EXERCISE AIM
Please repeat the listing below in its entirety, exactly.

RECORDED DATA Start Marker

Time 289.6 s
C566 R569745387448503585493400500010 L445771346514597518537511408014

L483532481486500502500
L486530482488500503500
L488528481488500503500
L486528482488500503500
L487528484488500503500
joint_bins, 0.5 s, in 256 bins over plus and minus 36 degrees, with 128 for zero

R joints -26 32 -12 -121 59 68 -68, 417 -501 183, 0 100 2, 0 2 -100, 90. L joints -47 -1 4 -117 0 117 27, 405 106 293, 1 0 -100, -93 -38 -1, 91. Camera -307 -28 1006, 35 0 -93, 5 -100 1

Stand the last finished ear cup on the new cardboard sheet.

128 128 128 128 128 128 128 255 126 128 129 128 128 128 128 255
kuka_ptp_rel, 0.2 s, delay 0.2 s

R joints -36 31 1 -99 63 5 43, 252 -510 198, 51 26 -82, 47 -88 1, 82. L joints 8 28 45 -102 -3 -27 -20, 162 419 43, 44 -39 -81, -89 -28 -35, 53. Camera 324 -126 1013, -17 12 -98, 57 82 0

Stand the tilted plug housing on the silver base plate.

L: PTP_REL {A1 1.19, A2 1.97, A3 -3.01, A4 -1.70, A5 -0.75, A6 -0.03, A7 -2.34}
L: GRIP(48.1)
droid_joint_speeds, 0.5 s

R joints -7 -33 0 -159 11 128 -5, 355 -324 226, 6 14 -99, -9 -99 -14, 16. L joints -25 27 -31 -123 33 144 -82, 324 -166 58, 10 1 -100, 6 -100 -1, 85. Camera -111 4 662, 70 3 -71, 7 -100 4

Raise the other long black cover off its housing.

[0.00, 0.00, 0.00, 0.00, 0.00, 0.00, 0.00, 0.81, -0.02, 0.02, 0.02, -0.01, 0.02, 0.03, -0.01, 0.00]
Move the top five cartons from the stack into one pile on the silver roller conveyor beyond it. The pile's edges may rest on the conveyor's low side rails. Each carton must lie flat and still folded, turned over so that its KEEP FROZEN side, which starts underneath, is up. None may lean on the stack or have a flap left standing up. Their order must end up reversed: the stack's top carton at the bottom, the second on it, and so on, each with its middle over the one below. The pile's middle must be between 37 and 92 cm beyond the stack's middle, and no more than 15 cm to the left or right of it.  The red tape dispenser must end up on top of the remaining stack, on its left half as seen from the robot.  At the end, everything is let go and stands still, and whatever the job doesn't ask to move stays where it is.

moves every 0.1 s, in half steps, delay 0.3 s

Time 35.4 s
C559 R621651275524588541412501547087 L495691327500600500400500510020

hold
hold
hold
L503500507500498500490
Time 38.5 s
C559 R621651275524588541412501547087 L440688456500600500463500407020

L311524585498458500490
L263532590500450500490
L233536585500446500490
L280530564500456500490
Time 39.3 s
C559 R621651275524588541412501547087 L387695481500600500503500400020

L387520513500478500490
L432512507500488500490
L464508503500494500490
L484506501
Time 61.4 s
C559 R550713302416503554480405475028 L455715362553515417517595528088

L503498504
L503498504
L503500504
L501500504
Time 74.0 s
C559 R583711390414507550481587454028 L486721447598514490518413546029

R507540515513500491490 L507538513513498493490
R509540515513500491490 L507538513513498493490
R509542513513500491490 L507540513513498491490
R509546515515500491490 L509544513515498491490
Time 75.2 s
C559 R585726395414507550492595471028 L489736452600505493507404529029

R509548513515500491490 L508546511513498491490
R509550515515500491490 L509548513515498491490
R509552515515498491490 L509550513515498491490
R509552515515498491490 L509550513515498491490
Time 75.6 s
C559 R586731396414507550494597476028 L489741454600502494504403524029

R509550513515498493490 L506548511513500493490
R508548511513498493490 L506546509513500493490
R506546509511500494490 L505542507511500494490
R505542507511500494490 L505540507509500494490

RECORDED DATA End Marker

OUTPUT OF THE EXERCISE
Time 289.6 s
C566 R569745387448503585493400500010 L445771346514597518537511408014

L483532481486500502500
L486530482488500503500
L488528481488500503500
L486528482488500503500
L487528484488500503500
joint_bins, 0.5 s, in 256 bins over plus and minus 36 degrees, with 128 for zero

R joints -26 32 -12 -121 59 68 -68, 417 -501 183, 0 100 2, 0 2 -100, 90. L joints -47 -1 4 -117 0 117 27, 405 106 293, 1 0 -100, -93 -38 -1, 91. Camera -307 -28 1006, 35 0 -93, 5 -100 1

Stand the last finished ear cup on the new cardboard sheet.

128 128 128 128 128 128 128 255 126 128 129 128 128 128 128 255
kuka_ptp_rel, 0.2 s, delay 0.2 s

R joints -36 31 1 -99 63 5 43, 252 -510 198, 51 26 -82, 47 -88 1, 82. L joints 8 28 45 -102 -3 -27 -20, 162 419 43, 44 -39 -81, -89 -28 -35, 53. Camera 324 -126 1013, -17 12 -98, 57 82 0

Stand the tilted plug housing on the silver base plate.

L: PTP_REL {A1 1.19, A2 1.97, A3 -3.01, A4 -1.70, A5 -0.75, A6 -0.03, A7 -2.34}
L: GRIP(48.1)
droid_joint_speeds, 0.5 s

R joints -7 -33 0 -159 11 128 -5, 355 -324 226, 6 14 -99, -9 -99 -14, 16. L joints -25 27 -31 -123 33 144 -82, 324 -166 58, 10 1 -100, 6 -100 -1, 85. Camera -111 4 662, 70 3 -71, 7 -100 4

Raise the other long black cover off its housing.

[0.00, 0.00, 0.00, 0.00, 0.00, 0.00, 0.00, 0.81, -0.02, 0.02, 0.02, -0.01, 0.02, 0.03, -0.01, 0.00]
Move the top five cartons from the stack into one pile on the silver roller conveyor beyond it. The pile's edges may rest on the conveyor's low side rails. Each carton must lie flat and still folded, turned over so that its KEEP FROZEN side, which starts underneath, is up. None may lean on the stack or have a flap left standing up. Their order must end up reversed: the stack's top carton at the bottom, the second on it, and so on, each with its middle over the one below. The pile's middle must be between 37 and 92 cm beyond the stack's middle, and no more than 15 cm to the left or right of it.  The red tape dispenser must end up on top of the remaining stack, on its left half as seen from the robot.  At the end, everything is let go and stands still, and whatever the job doesn't ask to move stays where it is.

moves every 0.1 s, in half steps, delay 0.3 s

Time 35.4 s
C559 R621651275524588541412501547087 L495691327500600500400500510020

hold
hold
hold
L503500507500498500490
Time 38.5 s
C559 R621651275524588541412501547087 L440688456500600500463500407020

L311524585498458500490
L263532590500450500490
L233536585500446500490
L280530564500456500490
Time 39.3 s
C559 R621651275524588541412501547087 L387695481500600500503500400020

L387520513500478500490
L432512507500488500490
L464508503500494500490
L484506501
Time 61.4 s
C559 R550713302416503554480405475028 L455715362553515417517595528088

L503498504
L503498504
L503500504
L501500504
Time 74.0 s
C559 R583711390414507550481587454028 L486721447598514490518413546029

R507540515513500491490 L507538513513498493490
R509540515513500491490 L507538513513498493490
R509542513513500491490 L507540513513498491490
R509546515515500491490 L509544513515498491490
Time 75.2 s
C559 R585726395414507550492595471028 L489736452600505493507404529029

R509548513515500491490 L508546511513498491490
R509550515515500491490 L509548513515498491490
R509552515515498491490 L509550513515498491490
R509552515515498491490 L509550513515498491490
Time 75.6 s
C559 R586731396414507550494597476028 L489741454600502494504403524029

R509550513515498493490 L506548511513500493490
R508548511513498493490 L506546509513500493490
R506546509511500494490 L505542507511500494490
R505542507511500494490 L505540507509500494490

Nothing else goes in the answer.